We performed genome-wide permutations to assess the significance of the genome-wide association results in the least-square linear regressions. We permuted the methylation values for the 21,289 autosomal probes (phenotypes), performed genome-wide association on the 21,289 permuted and normalized phenotypes, and repeated this procedure for 10 (cis-analyses) or 1 (trans-analyses) replicates selecting the best signal per probe per replicate. Results are presented at an FDR of 10%, meaning that an estimated 10% of the meQTLs are false positives. Results for additional FDR thresholds are shown in Additional file 1. FDR was calculated as the fraction of significant hits in the permuted versus the observed data at a given P-value threshold. The association analyses and FDR calculations were performed for all autosomal principal components and CpG-sites in the methylation data, and for all autosomal genes in the RNA-sequencing data.

We fitted a Bayesian hierarchical model 22 to test whether meQTLs were over-represented in transcription factor binding sites, histone-modifications, and with respect to distance to the probe. We extended the model to fit the methylation data, where the reference point was the location of the methylation probe. Each annotation category that we examined was included in the model while accounting for distance effects.
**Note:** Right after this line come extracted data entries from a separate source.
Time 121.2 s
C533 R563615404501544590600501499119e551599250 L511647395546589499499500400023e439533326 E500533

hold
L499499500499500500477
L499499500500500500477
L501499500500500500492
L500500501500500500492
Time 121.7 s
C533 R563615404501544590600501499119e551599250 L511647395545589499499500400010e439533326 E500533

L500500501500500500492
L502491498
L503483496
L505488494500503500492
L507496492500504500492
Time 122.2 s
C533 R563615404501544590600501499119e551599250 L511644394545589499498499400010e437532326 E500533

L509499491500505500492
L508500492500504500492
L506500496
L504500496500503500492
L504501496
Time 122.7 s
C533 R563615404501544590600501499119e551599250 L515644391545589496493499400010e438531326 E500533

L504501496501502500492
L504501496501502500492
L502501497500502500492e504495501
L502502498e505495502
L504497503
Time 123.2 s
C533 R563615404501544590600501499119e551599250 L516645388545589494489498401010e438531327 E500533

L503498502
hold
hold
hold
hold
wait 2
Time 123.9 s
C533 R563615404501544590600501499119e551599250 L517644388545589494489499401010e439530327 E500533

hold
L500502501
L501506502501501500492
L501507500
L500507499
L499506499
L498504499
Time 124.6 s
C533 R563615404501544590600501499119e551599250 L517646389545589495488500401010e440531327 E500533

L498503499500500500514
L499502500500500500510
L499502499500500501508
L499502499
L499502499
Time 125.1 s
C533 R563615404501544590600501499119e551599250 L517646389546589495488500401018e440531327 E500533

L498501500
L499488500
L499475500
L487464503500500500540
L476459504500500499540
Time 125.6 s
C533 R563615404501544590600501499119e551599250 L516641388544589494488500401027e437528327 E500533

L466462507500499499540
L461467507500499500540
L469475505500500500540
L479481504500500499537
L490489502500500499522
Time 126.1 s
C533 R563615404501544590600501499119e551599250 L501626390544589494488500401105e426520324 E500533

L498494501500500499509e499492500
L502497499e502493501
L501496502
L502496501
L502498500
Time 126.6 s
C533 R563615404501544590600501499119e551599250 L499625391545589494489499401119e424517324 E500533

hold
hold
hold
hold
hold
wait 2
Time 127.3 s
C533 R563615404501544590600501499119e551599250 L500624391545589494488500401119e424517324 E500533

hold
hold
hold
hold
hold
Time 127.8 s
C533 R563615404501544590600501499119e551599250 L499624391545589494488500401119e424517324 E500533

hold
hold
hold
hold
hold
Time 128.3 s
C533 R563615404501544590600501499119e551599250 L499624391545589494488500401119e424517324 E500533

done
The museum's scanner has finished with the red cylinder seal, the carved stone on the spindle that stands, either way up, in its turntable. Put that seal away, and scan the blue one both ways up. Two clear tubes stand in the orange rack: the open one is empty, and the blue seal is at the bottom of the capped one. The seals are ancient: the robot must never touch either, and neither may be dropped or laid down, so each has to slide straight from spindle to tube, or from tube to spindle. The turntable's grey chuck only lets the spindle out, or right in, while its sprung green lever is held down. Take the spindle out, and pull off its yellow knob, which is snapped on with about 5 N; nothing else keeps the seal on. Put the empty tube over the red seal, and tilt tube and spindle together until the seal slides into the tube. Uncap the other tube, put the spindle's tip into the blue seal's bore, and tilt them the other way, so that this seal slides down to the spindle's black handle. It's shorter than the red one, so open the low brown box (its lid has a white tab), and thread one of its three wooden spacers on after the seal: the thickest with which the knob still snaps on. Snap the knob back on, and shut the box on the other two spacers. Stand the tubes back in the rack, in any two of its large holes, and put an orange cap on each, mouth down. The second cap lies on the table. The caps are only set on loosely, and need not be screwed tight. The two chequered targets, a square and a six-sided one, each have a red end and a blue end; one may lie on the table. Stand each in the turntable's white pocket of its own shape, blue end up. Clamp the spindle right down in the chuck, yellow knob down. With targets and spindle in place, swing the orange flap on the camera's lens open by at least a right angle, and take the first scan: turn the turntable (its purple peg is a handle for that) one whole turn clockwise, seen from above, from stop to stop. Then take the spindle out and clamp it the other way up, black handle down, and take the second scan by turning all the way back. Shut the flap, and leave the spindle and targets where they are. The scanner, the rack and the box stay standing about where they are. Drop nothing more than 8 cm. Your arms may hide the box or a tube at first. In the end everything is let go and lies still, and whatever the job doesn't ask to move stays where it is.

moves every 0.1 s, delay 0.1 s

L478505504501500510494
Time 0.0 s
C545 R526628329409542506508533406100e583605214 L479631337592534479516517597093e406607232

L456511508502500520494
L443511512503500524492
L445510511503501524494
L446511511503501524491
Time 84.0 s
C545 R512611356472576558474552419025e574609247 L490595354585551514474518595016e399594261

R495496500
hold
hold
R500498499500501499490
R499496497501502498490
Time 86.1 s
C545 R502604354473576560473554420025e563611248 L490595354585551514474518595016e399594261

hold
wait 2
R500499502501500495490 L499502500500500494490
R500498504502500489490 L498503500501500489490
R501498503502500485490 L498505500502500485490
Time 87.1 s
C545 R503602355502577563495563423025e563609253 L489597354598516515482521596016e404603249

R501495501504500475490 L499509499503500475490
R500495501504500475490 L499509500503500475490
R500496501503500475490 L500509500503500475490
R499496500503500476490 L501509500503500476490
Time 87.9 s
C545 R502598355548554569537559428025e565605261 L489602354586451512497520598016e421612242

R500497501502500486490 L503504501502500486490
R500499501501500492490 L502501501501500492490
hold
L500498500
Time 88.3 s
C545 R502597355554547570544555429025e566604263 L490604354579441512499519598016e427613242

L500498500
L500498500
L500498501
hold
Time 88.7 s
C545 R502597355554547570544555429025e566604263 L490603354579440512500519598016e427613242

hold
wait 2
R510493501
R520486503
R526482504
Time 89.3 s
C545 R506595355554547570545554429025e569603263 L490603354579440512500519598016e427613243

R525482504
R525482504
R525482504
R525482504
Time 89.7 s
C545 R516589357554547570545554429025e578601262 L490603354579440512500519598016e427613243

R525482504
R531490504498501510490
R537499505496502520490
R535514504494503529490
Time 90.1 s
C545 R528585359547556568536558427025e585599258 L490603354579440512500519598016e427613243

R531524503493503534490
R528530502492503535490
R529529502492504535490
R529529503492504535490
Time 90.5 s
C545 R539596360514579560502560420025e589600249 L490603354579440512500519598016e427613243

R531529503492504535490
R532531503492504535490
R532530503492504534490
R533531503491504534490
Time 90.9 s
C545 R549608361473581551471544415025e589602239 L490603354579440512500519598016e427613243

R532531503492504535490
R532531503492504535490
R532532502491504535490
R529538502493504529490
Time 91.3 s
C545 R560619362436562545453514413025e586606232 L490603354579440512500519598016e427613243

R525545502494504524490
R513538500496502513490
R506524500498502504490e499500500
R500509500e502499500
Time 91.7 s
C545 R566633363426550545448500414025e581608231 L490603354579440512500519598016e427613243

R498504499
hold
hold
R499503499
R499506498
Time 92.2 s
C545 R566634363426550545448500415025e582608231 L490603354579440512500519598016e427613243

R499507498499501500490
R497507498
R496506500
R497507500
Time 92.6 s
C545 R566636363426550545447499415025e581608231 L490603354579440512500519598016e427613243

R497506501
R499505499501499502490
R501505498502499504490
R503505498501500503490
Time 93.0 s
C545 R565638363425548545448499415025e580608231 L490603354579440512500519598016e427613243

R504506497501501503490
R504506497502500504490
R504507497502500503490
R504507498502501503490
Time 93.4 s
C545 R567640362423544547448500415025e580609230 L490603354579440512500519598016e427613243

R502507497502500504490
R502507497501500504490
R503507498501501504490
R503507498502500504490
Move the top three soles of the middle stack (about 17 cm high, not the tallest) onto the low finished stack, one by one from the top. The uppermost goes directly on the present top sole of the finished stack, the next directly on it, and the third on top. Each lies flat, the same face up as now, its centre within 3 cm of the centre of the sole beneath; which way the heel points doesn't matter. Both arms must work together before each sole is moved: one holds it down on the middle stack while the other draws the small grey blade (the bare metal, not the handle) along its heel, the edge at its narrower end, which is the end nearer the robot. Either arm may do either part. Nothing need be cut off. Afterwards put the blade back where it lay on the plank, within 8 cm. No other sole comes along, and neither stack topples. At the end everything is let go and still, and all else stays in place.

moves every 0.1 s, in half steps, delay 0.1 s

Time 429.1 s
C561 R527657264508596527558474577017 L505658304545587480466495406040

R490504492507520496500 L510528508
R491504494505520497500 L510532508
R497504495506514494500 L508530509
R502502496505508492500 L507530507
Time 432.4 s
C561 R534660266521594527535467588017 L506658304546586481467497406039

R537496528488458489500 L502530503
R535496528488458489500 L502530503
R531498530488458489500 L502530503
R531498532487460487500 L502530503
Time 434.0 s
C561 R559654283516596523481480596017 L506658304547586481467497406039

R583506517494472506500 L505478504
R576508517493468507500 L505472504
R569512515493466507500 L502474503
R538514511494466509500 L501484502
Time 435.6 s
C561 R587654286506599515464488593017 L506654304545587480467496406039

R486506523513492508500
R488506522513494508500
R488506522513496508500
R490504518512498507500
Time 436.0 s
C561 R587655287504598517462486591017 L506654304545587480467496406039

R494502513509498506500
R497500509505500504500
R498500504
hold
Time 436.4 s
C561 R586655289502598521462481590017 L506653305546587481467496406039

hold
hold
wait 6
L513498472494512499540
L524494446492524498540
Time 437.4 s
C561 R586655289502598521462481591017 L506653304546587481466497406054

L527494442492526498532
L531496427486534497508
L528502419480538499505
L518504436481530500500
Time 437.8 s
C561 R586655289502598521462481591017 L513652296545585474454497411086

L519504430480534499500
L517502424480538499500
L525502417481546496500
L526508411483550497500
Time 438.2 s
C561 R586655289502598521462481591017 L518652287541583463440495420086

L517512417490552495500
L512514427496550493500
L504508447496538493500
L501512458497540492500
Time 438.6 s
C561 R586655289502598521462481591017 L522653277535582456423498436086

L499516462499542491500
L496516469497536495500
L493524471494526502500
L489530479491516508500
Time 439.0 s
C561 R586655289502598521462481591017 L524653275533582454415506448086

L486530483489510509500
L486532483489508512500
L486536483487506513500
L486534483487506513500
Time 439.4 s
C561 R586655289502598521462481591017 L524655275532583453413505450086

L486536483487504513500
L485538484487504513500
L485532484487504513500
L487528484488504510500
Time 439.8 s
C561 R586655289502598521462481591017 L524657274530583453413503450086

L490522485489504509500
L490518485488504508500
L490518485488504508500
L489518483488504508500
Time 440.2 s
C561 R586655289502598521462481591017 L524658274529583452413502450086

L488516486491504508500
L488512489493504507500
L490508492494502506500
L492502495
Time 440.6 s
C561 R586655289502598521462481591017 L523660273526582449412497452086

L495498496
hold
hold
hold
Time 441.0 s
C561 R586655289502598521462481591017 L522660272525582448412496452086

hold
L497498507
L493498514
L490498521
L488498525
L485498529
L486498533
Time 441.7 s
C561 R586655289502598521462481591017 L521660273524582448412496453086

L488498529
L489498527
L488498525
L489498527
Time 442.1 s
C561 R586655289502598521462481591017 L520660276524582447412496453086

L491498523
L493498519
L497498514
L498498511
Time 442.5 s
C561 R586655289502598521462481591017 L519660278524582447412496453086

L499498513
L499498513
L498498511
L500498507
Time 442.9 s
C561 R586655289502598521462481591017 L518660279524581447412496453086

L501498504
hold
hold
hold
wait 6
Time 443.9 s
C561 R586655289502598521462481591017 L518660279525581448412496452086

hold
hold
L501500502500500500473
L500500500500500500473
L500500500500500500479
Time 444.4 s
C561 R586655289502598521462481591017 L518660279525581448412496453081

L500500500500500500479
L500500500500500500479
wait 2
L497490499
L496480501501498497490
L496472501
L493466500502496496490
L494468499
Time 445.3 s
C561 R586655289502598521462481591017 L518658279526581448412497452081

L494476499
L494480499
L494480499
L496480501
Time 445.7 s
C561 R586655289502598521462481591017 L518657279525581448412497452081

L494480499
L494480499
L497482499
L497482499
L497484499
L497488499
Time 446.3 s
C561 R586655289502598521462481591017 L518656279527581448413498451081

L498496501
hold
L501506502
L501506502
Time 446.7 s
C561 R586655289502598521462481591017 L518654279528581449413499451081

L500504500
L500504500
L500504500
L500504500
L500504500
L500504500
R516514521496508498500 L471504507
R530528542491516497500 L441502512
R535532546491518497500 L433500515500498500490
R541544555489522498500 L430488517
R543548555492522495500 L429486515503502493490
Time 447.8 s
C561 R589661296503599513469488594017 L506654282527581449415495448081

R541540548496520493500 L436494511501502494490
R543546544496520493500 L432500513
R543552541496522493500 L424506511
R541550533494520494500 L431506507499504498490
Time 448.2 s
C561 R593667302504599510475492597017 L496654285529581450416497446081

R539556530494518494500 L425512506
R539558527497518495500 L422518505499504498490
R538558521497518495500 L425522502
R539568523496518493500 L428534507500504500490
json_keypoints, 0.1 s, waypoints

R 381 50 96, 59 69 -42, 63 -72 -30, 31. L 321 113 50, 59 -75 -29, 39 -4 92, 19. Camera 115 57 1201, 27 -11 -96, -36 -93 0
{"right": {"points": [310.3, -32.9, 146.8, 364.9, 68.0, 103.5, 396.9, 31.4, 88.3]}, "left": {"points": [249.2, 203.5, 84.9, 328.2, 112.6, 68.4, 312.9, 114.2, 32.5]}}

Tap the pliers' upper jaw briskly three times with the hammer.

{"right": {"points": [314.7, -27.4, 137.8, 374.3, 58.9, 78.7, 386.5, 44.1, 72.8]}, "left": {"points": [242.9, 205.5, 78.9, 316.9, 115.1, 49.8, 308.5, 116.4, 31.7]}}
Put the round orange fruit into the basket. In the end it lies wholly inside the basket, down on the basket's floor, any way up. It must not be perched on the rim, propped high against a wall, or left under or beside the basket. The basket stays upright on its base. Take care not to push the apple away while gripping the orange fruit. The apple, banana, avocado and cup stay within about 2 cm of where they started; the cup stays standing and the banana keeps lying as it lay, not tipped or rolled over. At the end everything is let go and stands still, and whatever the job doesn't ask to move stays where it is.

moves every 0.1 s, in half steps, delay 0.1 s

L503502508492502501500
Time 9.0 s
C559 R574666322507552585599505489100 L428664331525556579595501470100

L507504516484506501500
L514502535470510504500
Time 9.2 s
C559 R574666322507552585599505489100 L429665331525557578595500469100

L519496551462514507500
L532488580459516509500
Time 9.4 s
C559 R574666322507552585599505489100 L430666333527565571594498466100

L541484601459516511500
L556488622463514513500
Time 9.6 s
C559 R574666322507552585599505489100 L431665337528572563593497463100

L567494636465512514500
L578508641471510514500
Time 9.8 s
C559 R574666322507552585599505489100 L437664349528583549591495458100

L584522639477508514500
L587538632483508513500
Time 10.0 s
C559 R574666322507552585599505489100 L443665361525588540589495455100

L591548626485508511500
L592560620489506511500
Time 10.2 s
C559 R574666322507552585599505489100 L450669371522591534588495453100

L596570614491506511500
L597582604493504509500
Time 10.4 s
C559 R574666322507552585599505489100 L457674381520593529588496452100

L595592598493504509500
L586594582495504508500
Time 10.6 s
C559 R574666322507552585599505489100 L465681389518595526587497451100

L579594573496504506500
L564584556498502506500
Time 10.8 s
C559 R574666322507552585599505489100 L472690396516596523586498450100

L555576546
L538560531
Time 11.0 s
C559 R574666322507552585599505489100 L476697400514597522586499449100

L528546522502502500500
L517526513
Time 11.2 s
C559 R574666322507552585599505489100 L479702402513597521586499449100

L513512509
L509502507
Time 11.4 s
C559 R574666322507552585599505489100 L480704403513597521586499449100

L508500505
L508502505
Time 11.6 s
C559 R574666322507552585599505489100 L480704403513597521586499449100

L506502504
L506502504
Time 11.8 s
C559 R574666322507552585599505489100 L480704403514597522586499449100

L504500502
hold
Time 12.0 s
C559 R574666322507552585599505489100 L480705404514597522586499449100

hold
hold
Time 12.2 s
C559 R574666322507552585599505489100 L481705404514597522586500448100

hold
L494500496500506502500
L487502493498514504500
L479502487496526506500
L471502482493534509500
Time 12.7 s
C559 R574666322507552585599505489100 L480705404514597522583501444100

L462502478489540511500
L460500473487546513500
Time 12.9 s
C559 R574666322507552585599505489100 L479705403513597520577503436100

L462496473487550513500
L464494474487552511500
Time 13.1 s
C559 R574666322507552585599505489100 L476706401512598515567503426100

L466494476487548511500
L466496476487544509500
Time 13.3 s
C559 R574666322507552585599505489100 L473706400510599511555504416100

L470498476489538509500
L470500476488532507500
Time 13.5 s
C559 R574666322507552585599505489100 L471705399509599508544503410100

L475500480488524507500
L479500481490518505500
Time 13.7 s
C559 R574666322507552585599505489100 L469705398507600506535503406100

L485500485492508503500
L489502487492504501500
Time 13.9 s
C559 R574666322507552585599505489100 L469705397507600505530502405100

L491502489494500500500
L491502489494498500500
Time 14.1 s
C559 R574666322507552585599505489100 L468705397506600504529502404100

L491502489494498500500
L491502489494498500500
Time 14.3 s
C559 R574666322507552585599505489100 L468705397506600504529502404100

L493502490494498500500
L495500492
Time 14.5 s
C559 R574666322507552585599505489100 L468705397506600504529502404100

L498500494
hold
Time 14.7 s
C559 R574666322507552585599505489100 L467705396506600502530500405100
Genome annotation data were obtained from UCSC (hg18). Histone modification data were obtained from ChIP-seq reads from the ENCODE project (Bernstein lab) for GM12878 for seven histone marks. Histone modification categories were based on estimated peaks in the read-depth distribution (see Additional file 1).

Transcription factor binding site locations were estimated using the algorithm CENTIPEDE 40 57 . For the results presented here, CENTIPEDE started by identifying all matches in the genome to a large number of transcription factor binding motifs obtained from the TRANSFAC and JASPAR databases. It then estimated which potential binding sites are actually occupied by transcription factors in LCLs, by incorporating input data from sequence conservation, location with respect to nearby genes, and cell-specific experimental data, including DNaseI data. We used 1,136,620 non-overlapping sites from 751 transcription factor motif matches that overlapped 1,913 CpG-sites.